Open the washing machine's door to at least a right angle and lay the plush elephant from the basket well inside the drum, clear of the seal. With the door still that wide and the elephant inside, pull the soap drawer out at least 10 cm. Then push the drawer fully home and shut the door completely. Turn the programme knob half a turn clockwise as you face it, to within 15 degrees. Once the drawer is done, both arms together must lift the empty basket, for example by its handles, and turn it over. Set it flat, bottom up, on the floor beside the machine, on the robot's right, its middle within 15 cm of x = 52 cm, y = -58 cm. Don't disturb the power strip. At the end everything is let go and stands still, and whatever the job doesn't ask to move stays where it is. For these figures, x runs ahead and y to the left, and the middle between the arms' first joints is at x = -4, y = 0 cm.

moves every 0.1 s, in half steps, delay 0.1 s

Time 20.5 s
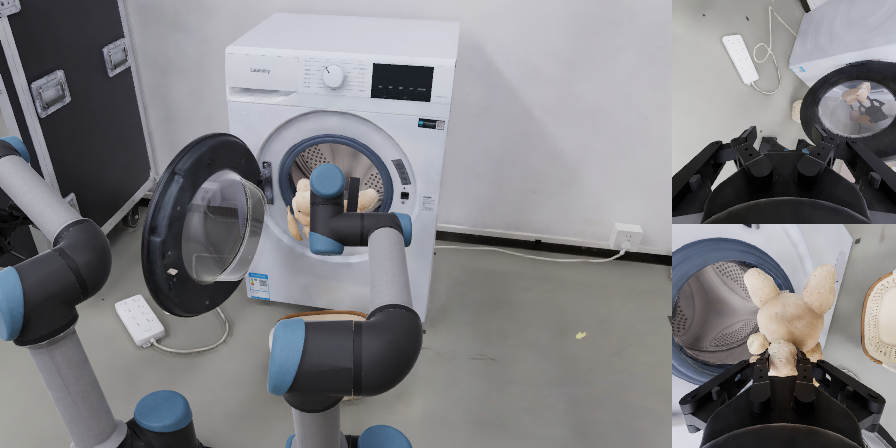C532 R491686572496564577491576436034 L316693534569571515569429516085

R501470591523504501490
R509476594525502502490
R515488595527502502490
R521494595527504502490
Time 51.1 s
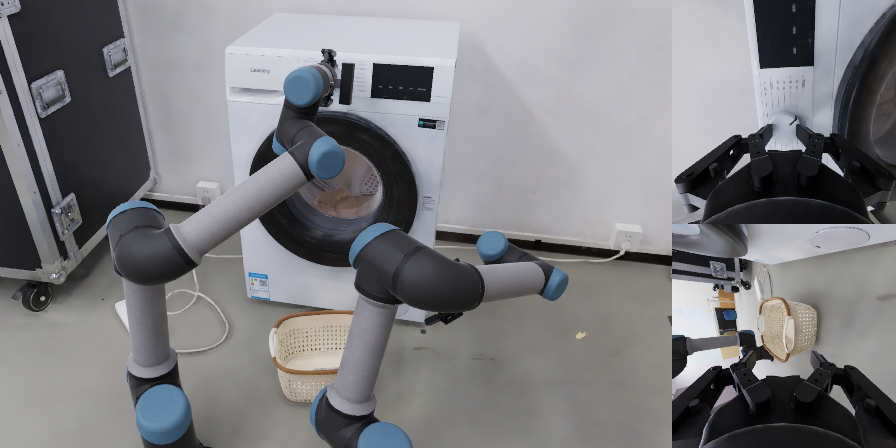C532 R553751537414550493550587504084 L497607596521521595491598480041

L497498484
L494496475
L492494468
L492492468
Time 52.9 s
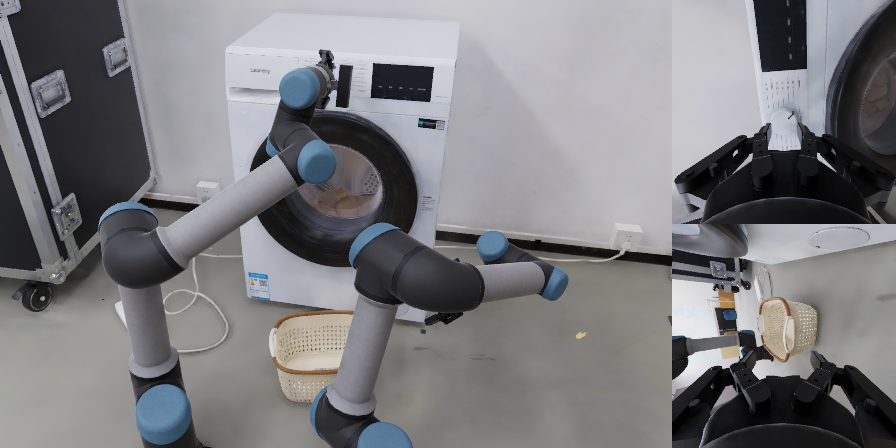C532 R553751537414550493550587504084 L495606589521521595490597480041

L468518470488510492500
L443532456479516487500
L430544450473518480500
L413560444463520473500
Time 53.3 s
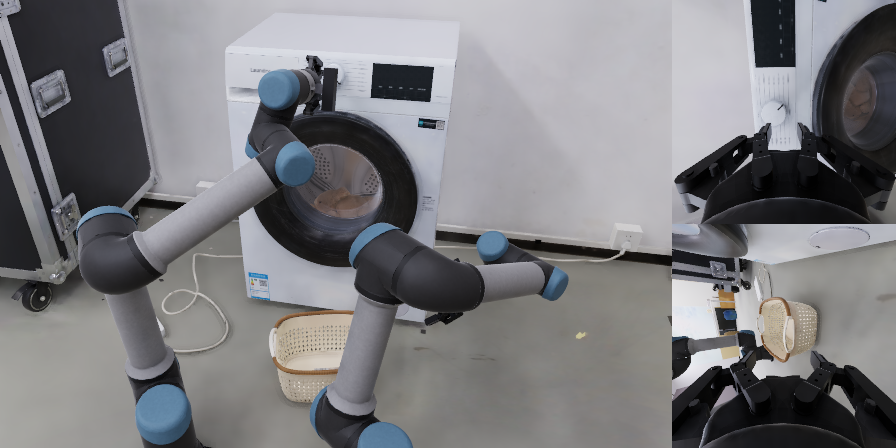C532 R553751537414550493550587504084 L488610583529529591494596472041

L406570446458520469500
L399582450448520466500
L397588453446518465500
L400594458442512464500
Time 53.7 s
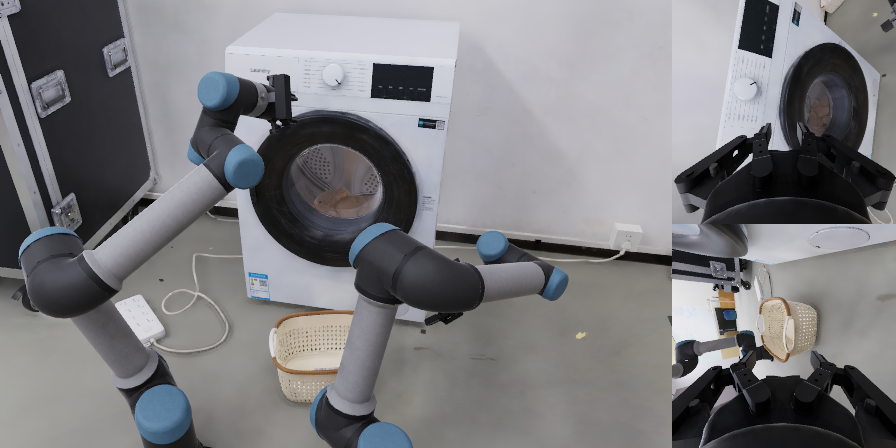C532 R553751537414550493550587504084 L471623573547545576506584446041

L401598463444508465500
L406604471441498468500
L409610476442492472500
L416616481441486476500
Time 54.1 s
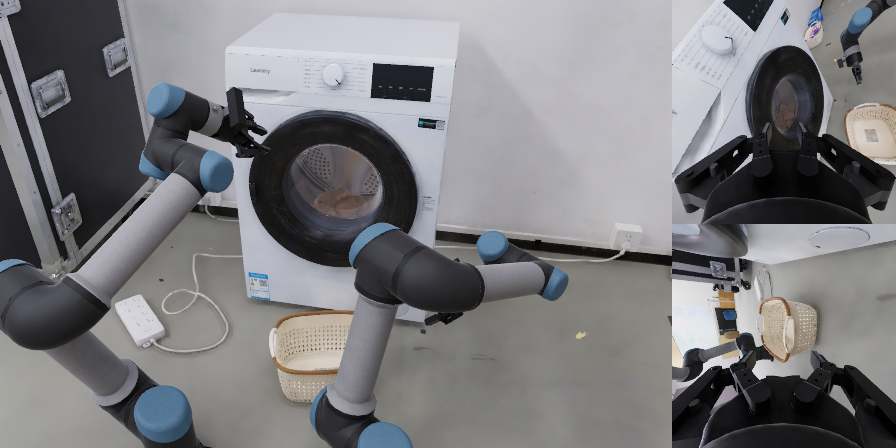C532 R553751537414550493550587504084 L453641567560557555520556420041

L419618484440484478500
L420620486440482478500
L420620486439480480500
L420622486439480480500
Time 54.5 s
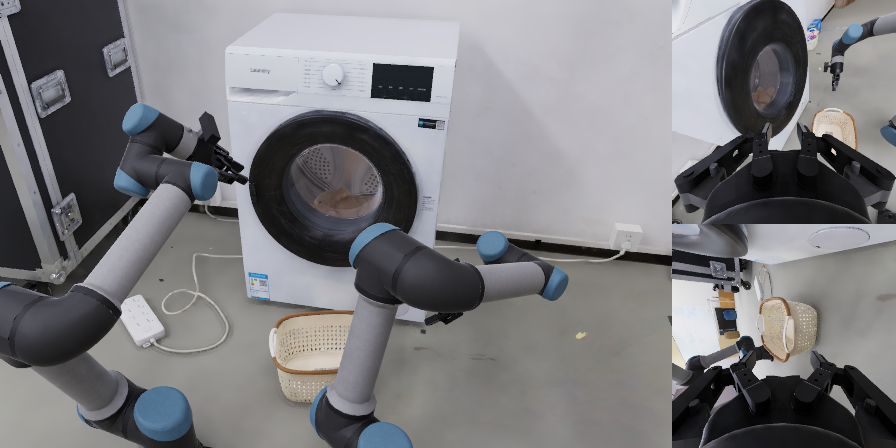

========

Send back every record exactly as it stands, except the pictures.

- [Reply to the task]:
Open the washing machine's door to at least a right angle and lay the plush elephant from the basket well inside the drum, clear of the seal. With the door still that wide and the elephant inside, pull the soap drawer out at least 10 cm. Then push the drawer fully home and shut the door completely. Turn the programme knob half a turn clockwise as you face it, to within 15 degrees. Once the drawer is done, both arms together must lift the empty basket, for example by its handles, and turn it over. Set it flat, bottom up, on the floor beside the machine, on the robot's right, its middle within 15 cm of x = 52 cm, y = -58 cm. Don't disturb the power strip. At the end everything is let go and stands still, and whatever the job doesn't ask to move stays where it is. For these figures, x runs ahead and y to the left, and the middle between the arms' first joints is at x = -4, y = 0 cm.

moves every 0.1 s, in half steps, delay 0.1 s

Time 20.5 s
C532 R491686572496564577491576436034 L316693534569571515569429516085

R501470591523504501490
R509476594525502502490
R515488595527502502490
R521494595527504502490
Time 51.1 s
C532 R553751537414550493550587504084 L497607596521521595491598480041

L497498484
L494496475
L492494468
L492492468
Time 52.9 s
C532 R553751537414550493550587504084 L495606589521521595490597480041

L468518470488510492500
L443532456479516487500
L430544450473518480500
L413560444463520473500
Time 53.3 s
C532 R553751537414550493550587504084 L488610583529529591494596472041

L406570446458520469500
L399582450448520466500
L397588453446518465500
L400594458442512464500
Time 53.7 s
C532 R553751537414550493550587504084 L471623573547545576506584446041

L401598463444508465500
L406604471441498468500
L409610476442492472500
L416616481441486476500
Time 54.1 s
C532 R553751537414550493550587504084 L453641567560557555520556420041

L419618484440484478500
L420620486440482478500
L420620486439480480500
L420622486439480480500
Time 54.5 s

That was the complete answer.